JAKARTA, MUHAMMADIYAH.OR.ID ― Merespon proses pembahasan RUU KUHP sebagai bentuk kodifikasi hukum pidana, Majelis Hukum dan HAM Pimpinan Pusat Muhammadiyah menilai masih ada catatan serius yang harus diperhatikan oleh DPR sebagai lembaga legislatif dan Presiden sebagai pengusul sebelum RUU itu sendiri disahkan pada kisaran Agustus 2018 nanti.
“Catatan kita terutama terhadap substansi yang ada di DPR berkaitan dengan keinginan DPR dan Presiden yang memasukkan delik pidana khusus pada beberapa hal, terutama tindak pidana korupsi. Kami menolak upaya itu karena dalam keyakinan publik dan HAM kami, tidak ada mandat konstitusi untuk melakukan hal di atas,” ujar Wakil Ketua Majelis Hukum HAM PP Muhammadiyah Maneger Nasution dalam Konferensi Pers Majelis Hukum dan HAM bersama Lembaga Hikmah Kebijakan Publik Pimpinan Pusat Muhammadiyah yang digelar di Gedung Pusat Dakwah Muhammadiyah, Jalan Menteng Raya 62 Jakarta, Kamis (7/6).
Manager lebih lanjut menilai bahwa kekhawatiran dimasukkannya Pidana Khusus Tindak Pidana Korupsi malah akan membuat penanganan terhadap kasus korupsi menjadi amburadul, sebab selama ini kasus korupsi sudah memiliki lembaga sendiri yang menanganinya secara khusus.
“Undang-Undangya (tentang pidana korupsi) kan sudah ada, lex specialis. Jika ini masuk ke KUHP maka bukan Tindak Pidana Khusus lagi dan menjadi kewenangan polisi.
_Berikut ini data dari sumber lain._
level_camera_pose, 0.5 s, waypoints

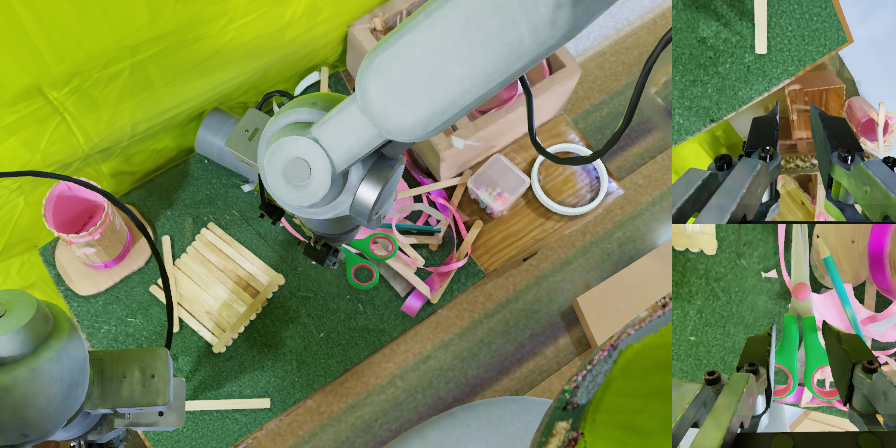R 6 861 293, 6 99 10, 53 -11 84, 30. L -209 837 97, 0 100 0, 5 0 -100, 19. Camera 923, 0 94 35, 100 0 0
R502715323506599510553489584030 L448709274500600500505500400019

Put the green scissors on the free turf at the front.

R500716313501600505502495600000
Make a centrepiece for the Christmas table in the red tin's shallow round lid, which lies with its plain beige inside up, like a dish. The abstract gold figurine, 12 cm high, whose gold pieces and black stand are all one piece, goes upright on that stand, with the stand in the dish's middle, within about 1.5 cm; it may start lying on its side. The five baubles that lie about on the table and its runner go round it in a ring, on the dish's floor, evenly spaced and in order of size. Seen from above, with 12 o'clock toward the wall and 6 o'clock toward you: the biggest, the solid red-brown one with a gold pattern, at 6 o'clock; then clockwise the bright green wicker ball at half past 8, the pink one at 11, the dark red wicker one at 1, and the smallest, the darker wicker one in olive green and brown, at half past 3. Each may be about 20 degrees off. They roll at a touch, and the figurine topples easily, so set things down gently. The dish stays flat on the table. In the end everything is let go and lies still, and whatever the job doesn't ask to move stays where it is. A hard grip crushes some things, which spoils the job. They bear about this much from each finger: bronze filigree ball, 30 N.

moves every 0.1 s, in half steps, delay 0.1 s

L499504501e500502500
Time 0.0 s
Sementara kita saat ini masih meyakini lembaga kepolisian dan kejaksaan belum sepenuhnya dapat diandalkan. Karena itu kita butuh KPK sebagai lembaga khusus. Saat ini masalah korupsi masih darurat. Presiden seharusnya sensitif,” ungkap Manager.
“Kami menengarai dan menganalisa bahwa sulit untuk membantah dengan masuknya tindak pidana korupsi ke RKUHP adalah operasi senyap untuk melemahkan KPK. Kalau publik tidak hati-hati ini bisa jadi lonceng kematian KPK,” imbuh Manager.
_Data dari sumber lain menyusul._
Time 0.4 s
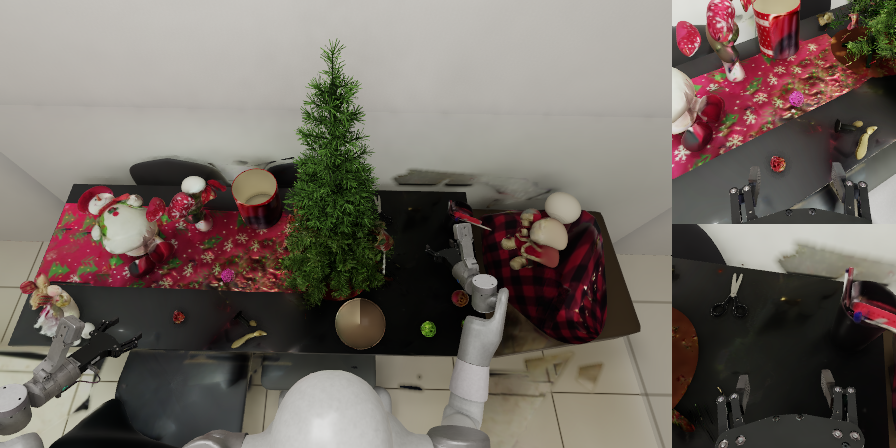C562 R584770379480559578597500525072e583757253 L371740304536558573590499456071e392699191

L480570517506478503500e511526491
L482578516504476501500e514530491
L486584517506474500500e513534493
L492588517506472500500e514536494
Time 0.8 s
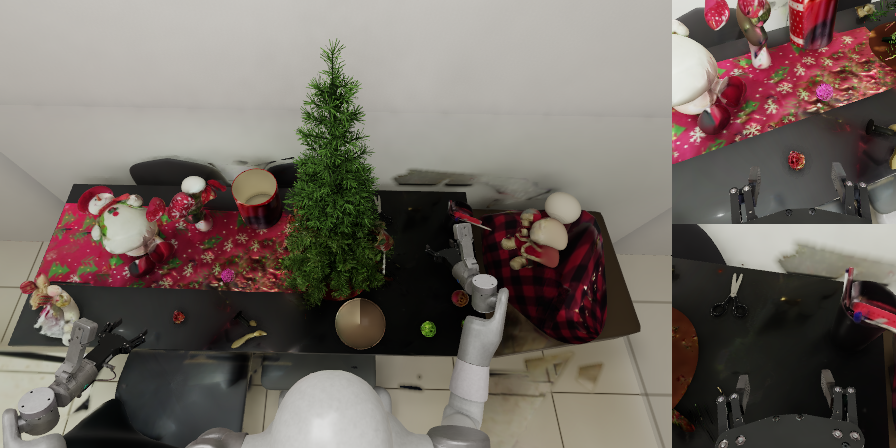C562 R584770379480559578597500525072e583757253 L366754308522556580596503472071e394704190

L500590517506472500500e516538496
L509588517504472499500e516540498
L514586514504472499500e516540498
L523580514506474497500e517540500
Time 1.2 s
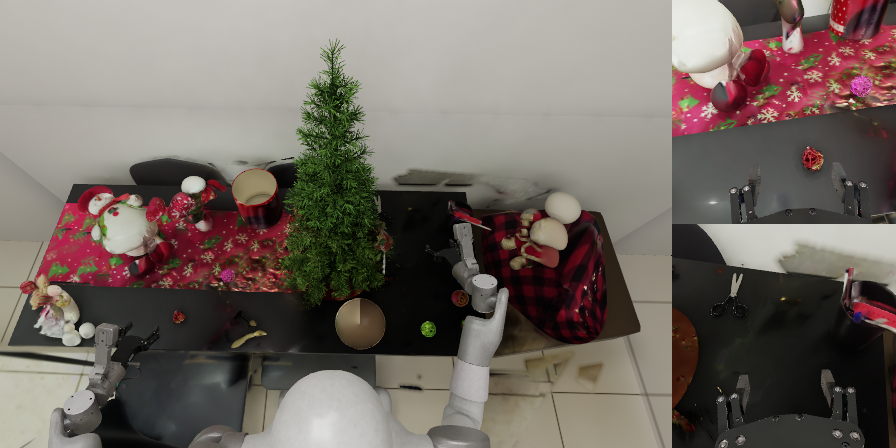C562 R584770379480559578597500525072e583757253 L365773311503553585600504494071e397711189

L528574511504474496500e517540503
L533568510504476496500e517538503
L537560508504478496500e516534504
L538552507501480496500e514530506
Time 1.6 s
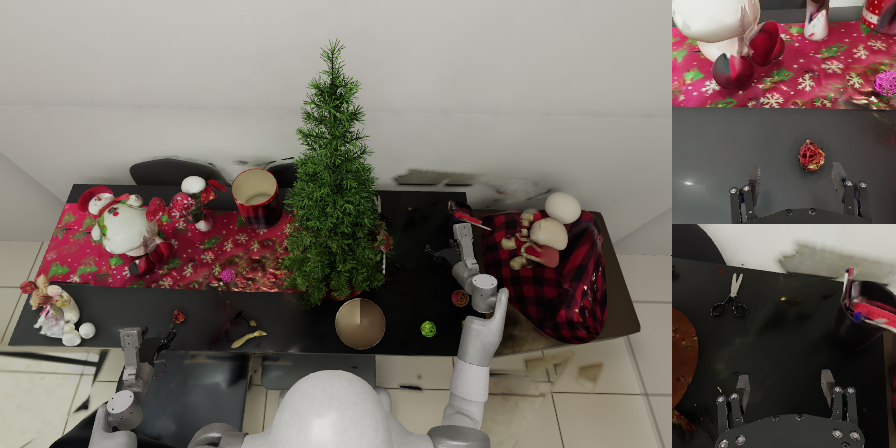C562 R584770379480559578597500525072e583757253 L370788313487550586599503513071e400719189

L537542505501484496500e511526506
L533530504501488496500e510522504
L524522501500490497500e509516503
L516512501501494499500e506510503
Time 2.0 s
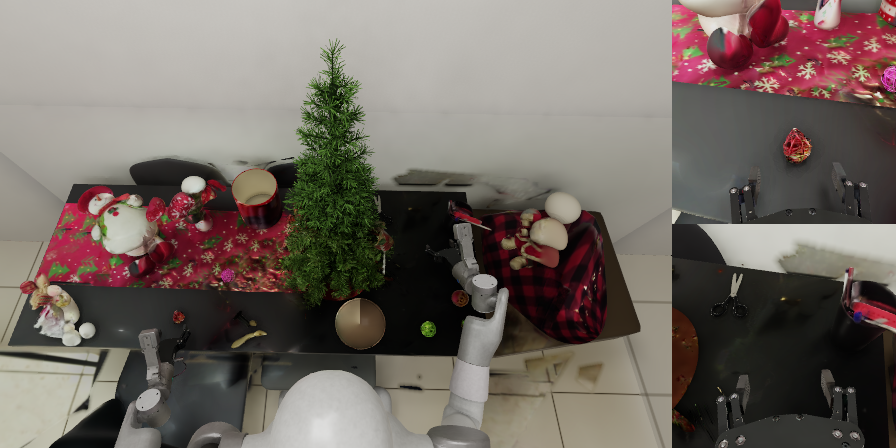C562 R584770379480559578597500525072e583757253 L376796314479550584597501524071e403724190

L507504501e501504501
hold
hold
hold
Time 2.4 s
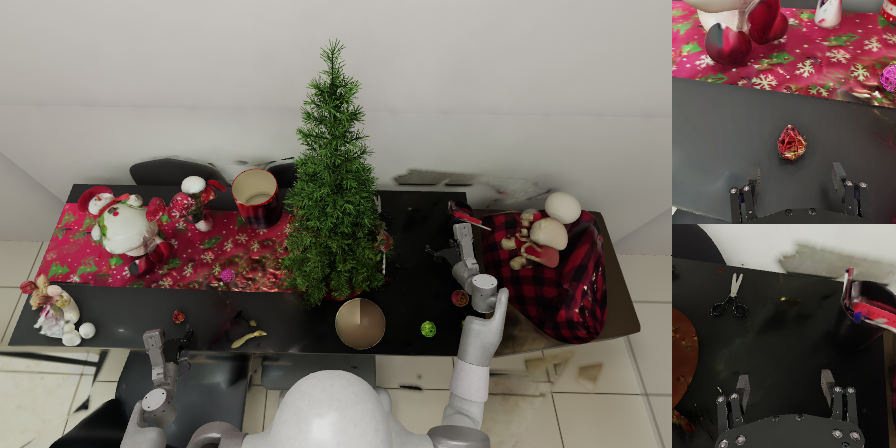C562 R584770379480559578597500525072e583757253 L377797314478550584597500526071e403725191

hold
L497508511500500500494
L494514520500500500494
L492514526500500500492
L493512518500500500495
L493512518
Sementara itu Abdullah Dahlan mewakili Lembaga Hikmah Kebijakan Publik PP Muhammadiyah turut mengkritisi proses pembahasan dan pembentukan RUU yang menurutnya jauh dari kriteria sebab banyak pihak terkait seperti civil society yang tidak dilibatkan.
“Bagi kami, usulan tindak pidana khusus terhadap beberapa ranah tersebut malah nampak melemahkan lembaga khusus, bukan malah menguatkan,” ungkap Dahlan.
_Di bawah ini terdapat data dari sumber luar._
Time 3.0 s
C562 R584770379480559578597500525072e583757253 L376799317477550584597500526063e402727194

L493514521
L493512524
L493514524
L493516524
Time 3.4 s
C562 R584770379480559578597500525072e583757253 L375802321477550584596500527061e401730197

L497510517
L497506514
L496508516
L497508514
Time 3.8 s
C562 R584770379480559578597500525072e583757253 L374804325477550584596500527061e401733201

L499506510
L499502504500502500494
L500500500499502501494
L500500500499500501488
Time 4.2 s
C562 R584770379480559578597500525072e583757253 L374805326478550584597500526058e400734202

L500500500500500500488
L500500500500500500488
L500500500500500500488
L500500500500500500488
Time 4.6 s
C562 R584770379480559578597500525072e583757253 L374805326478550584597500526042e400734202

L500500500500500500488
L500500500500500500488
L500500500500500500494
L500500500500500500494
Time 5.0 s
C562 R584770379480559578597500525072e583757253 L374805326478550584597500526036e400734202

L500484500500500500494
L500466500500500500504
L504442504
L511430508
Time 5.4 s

Kendati mengkritisi langkah RUU KUHP, Muhammadiyah sendiri sebetulnya juga turut mendukung langkah DPR dan presiden dalam mewujudkan pembentukan Undang-Undang yang berlandaskan pada nilai dan semangat nasional bangsa Indonesia.
“Oleh karena itu kami mendorong untuk segera selesai. Dan kami menyarankan agar DPR dan presiden tidak memasukkan delik khusus ke dalam RKHUP. Kami berharap DPR meninjau kembali terhadap delik khusus, dan kami juga mendorong berbagai lembaga yang punya wewenang khusus agar bersikap lebih terbuka, terang dan mendesak DPR dan pemerintah,” imbuh Nasution.
Selain tindak pidana korupsi, Nasution menegaskan bahwa perhatian yang sama juga diberikan pada tiga ranah lain selain tipikor yang dimasukkan dalam RKUHP agar ditinjau kembali.
“Muhammadiyah berharap presiden berkenan mengambil inisiatif dan tanggung jawab untuk mempertimbangkan usulan pemerintah tentang masuknya tindak pidana khusus di KPK, pengadilan HAM, Narkotika, dan isu Lingkungan Hidup,” pungkasnya.(afandi)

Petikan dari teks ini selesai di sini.